Critical reception history — The original film's mixed critical reception versus its massive commercial success would strengthen the "infomercial" argument. The piece doesn't mention it.
Prior critical literature — Scholars like Tom Engelhardt (The End of Victory Culture) or journalism about the Pentagon's Hollywood office have written about exactly this phenomenon. Citing even one would ground the conversation's claims.
What Maverick actually does differently — The stated peg is the sequel's imminent release, but the discussion stays almost entirely on the 1986 film. Readers seeking to understand whether Maverick reproduces or subverts these patterns get little beyond "it feels like a movie made before the pandemic."
What it does well
- The infomercial analogy is genuinely illuminating. Garber's extended riff — "an ad will sort of strip away the context and the complications of the world until all that's left is naked need" — is a precise and original critical frame, not a cliché.
- The Iceman rehabilitation is the conversation's best moment. Garber's admission that "I felt myself identifying so much more with Iceman" opens a real critical insight about how the film codes Soviet-style rule-following as villainy, and the speakers develop it collaboratively.
- Conversational honesty. Phrases like "I don't know if that says bad things about me as a person" and "maybe shameful reactions" model intellectual self-awareness appropriate to criticism.

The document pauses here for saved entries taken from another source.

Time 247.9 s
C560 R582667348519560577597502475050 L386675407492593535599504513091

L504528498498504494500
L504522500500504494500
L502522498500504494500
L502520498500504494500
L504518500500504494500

- Format transparency. The piece is clearly labeled as an edited podcast transcript with named participants and a linked audio version — readers know exactly what they're getting.
- The genre-stacking observation — "a Western with more rules" — is economical and apt, earning its place without being overworked.
Rating
| Dimension | Score | One-line justification |
|---|---|---|
| Factual accuracy | 7 | Release dates and filmmaker backgrounds check out; one sweeping historical claim ("just not happening in Hollywood") is unqualified |
| Source diversity | 5 | Three voices, all Atlantic staff, all sharing a broadly similar critical orientation; no external experts or dissenting reads |
| Editorial neutrality | 8 | Clearly labeled opinion/podcast format; interpretive claims are expected and mostly owned; Ukraine comparison is the one unexamined editorial leap |
| Comprehensiveness/context | 6 | The Pentagon-Hollywood cooperation backstory — the most material context for the "infomercial" thesis — goes unmentioned; sequel analysis is thin |
| Transparency | 7 | Named participants, clear format label, audio linked; no byline in the traditional sense and no disclosure of the writers' prior coverage relationships to the film or studio |
Overall: 7/10 — An intellectually sharp roundtable that develops a coherent critical frame for Top Gun's propaganda mechanics, constrained by its podcast-transcript format's inherent source narrowness and a missed opportunity to ground the "infomercial" argument in documented production history.